Several studies indicate the use of lymphocytes to evaluate DNA oxidative damage, considering that these are excellent markers of body health conditions [52]. The comet assay affords the opportunity for correlating DNA damage and T3 doses [53], [54]. Although there is not much data regarding the effect of the thyroid state on protein and DNA oxidation, it does seem that hyperthyroidism promotes protein oxidation in rat liver [55]. Therefore, using lymphocytes to analyze DNA lesions in obese and food-restricted obese animals treated or not with a supraphysiological dose of TH, was found that a hypercaloric diet caused a significant increase in DNA damage (Figure 4B) [56], [57], and food restriction reduced this damage [58]. Supraphisiological dose of T3 had a significant increase in DNA damage, in both OS and ORS groups, when compared to their respective controls. In agreement, a cell culture study demonstrated that T3 augments metabolic rate and oxygen intake, generating oxidative stress, consequently leading to DNA damage [52].

Since elevated levels of thyroid hormones, including T3, in obesity increase resting energy expenditure avoiding fat accumulation, one may speculate whether the administration of additional thyroid hormone can be used in pharmacological treatment of obesity. However, there is no indication for thyroid hormone drugs to control body weight due to the undesirable effects, such as tachycardia, arrhythmias, fatigue, irritability, loss of bone mass, and muscle wasting, usually accompanying thyroid hormone excess [59]. Thus, the use of thyroid hormones is unsafe and harmful in the treatment of obesity, and as demonstrated in this study it leads to both increased oxidative stress and genotoxicity.
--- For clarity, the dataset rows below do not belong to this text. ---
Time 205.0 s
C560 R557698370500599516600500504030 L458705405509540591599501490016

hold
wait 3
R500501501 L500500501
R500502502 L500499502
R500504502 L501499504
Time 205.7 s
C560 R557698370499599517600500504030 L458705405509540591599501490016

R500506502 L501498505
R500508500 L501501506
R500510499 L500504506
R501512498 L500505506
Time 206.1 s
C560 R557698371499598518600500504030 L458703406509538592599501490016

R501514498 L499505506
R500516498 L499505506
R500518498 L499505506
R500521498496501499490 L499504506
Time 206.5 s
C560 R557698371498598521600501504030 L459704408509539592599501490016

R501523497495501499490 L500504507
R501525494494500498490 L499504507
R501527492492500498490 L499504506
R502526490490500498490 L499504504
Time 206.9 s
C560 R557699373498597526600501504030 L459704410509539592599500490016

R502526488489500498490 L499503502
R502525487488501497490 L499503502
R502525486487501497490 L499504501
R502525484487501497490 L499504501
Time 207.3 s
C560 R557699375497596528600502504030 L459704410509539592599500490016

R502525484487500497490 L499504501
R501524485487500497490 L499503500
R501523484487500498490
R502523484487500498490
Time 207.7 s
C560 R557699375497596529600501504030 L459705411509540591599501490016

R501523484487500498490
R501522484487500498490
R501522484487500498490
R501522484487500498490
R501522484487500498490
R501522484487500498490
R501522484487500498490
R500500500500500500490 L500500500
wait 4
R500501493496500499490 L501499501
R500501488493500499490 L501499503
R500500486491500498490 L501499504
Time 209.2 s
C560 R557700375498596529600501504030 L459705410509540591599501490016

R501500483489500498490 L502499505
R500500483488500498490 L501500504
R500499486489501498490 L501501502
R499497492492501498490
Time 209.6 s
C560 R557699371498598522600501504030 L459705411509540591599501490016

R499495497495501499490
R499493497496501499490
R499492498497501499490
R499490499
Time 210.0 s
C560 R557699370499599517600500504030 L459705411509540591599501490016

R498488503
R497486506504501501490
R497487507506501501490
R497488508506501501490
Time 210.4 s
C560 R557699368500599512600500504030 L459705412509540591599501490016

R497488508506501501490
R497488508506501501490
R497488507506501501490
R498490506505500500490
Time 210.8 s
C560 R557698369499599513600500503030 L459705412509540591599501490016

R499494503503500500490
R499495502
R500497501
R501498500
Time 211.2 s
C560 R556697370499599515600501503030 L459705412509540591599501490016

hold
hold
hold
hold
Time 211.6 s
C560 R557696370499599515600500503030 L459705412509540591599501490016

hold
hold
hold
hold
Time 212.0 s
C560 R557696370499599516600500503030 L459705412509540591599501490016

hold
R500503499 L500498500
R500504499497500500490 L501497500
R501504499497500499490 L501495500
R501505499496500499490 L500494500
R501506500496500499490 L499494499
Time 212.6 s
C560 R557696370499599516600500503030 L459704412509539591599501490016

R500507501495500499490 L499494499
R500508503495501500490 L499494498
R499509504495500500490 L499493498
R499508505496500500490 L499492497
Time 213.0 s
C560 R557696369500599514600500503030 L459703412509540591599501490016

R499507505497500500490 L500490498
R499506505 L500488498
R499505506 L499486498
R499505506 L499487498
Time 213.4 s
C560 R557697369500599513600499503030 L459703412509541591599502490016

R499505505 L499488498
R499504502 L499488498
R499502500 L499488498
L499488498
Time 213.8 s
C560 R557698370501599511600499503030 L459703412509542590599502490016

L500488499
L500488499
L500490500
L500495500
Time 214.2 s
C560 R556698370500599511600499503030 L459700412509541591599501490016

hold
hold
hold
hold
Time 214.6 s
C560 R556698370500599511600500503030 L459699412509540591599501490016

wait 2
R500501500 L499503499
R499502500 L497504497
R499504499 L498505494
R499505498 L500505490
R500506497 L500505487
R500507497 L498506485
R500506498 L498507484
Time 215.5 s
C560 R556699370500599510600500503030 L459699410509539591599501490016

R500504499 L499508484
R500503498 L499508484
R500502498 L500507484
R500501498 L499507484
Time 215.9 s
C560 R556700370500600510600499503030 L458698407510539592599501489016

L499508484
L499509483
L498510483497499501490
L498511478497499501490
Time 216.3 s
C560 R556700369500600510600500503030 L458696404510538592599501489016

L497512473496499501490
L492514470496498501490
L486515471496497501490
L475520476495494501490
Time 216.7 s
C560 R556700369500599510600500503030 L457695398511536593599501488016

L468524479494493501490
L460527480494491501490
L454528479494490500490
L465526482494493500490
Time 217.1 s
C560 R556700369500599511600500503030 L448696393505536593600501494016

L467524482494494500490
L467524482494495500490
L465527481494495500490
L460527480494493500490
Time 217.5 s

The manipulation of the thyroid hormone pathway, however, seems promising. This report provides ideas for future studies on synthetic analogues of thyroid hormone, which predominantly exert effects on plasma lipids among other beneficial actions.

In summary, a hypercaloric diet in rats caused obesity, increased oxidative stress and DNA damage, whereas food restriction reduced weight, adiposity, oxidative stress and DNA damage. Supraphysiological dose of T3, despite decreasing body fat, increased DNA damage and oxidative stress in both obese and calorie-restricted animals, indicating that the use of supraphysiological doses of T3 is unsafe and harmful in obesity treatment, even combined with calorie restriction.